After a five-year absence that felt like an eternity in rock years, Ben Bridwell and his merry band of Pacific Northwest dreamers have returned with *Things Are Great*, an album that arrives carrying both the weight of expectation and the curious burden of its own title's optimism. Following 2016's *Why Are You OK*, a record that found the band grappling with existential uncertainty, this sixth studio effort presents itself as something of an antidote – though whether things are actually great remains deliciously ambiguous throughout these eleven tracks.

The intervening years haven't been idle ones for Bridwell. The frontman relocated from South Carolina back to his native Seattle, a geographical shift that seems to have rekindled something essential in the band's DNA. There's a renewed sense of purpose here, a return to the expansive, reverb-soaked soundscapes that made *Everything All The Time* and *Cease to Begin* such compelling statements.
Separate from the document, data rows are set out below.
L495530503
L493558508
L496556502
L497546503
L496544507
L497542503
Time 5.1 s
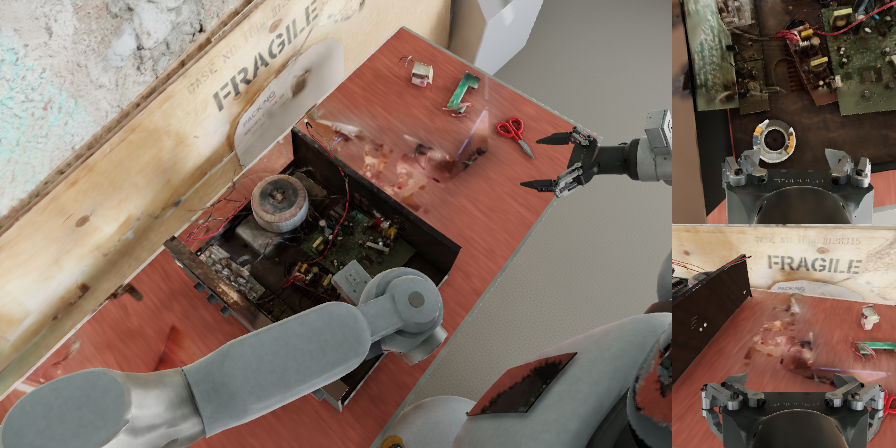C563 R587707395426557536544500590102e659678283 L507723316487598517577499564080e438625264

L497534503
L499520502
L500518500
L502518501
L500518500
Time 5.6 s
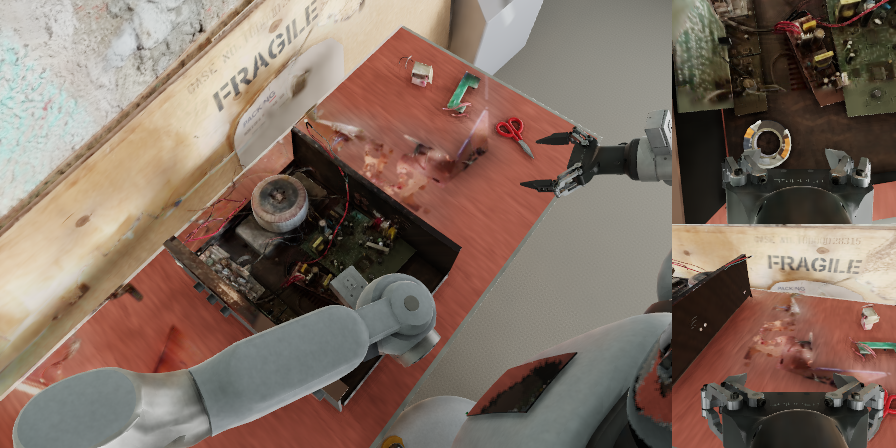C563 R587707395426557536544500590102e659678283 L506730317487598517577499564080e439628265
Yet this isn't mere nostalgia tourism – *Things Are Great* finds Band Of Horses attempting to reconcile their established sonic palette with a more mature, contemplative worldview.
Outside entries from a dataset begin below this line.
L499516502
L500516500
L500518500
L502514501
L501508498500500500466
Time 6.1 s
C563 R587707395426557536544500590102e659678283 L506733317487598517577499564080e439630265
Musically, the album occupies familiar territory for the band, dwelling in that sweet spot between indie rock grandeur and Americana introspection. Bridwell's falsetto remains the north star around which everything orbits, that distinctive voice capable of transforming even the most mundane observation into something approaching the sublime. The production, handled by Grandaddy's Jason Lytle, strikes an effective balance between the band's natural inclination toward wall-of-sound maximalism and a more nuanced approach that allows individual elements to breathe.
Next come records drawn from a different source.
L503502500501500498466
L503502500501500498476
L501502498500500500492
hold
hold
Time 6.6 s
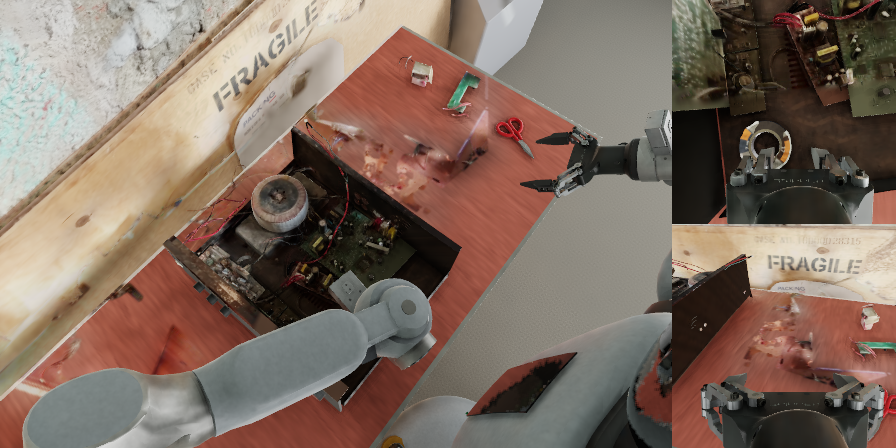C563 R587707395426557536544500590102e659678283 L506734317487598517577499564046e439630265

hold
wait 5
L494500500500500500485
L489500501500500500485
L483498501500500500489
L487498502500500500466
The album's strongest moments come when Band Of Horses lean into their gift for crafting anthemic yet intimate epics. "Crutch" opens proceedings with a statement of intent, its driving rhythm and layered guitars building to the kind of cathartic release that reminds you why this band matters. The track serves as both mission statement and invitation, Bridwell's vocals soaring over a foundation that's simultaneously sturdy and ethereal. "In Need of Repair" follows suit, offering perhaps the album's most immediate hook wrapped in layers of shimmering guitar work that recalls the band's early triumphs.

"Warning Signs" represents another high-water mark, its urgent tempo and cryptic lyrics creating the kind of tension that made songs like "The Funeral" so compelling. Here, Bridwell's tendency toward oblique storytelling serves the material well, his fragmented narratives leaving plenty of room for listeners to project their own meanings onto the proceedings. The interplay between Ryan Monroe's keyboards and the dual guitar attack creates a sonic landscape that's both familiar and fresh.

The title track itself proves to be one of the album's more intriguing entries, its deliberately paced build and philosophical bent suggesting a band comfortable with taking their time to make their point. There's a weariness here that feels earned rather than affected, Bridwell's observations on the state of things carrying the weight of experience without tipping into cynicism.

Where *Things Are Great* occasionally stumbles is in its tendency toward sameness – a criticism that's dogged Band Of Horses throughout their career. Tracks like "Lights" and "Lead Singer" feel like variations on established themes rather than genuine explorations of new territory. The band's formula, while effective, can sometimes feel constraining, particularly when stretched across a full album's worth of material.

Yet even these lesser moments possess a certain charm, testament to the band's ability to make even their most routine efforts feel somehow essential. There's comfort in Band Of Horses' consistency, their commitment to a particular vision of what rock music can accomplish in an age of infinite possibility.

*Things Are Great* ultimately succeeds as both a return to form and a step forward, proof that Band Of Horses remain capable of creating music that matters. While it may not reach the heights of their earliest work, it confirms their status as one of the more reliable practitioners of their particular brand of heartland indie rock. In an era of constant upheaval and uncertainty, perhaps the simple act of making music that sounds like home is revolutionary enough. Things may not actually be great, but for forty-five minutes, Band Of Horses make a convincing case that they could be.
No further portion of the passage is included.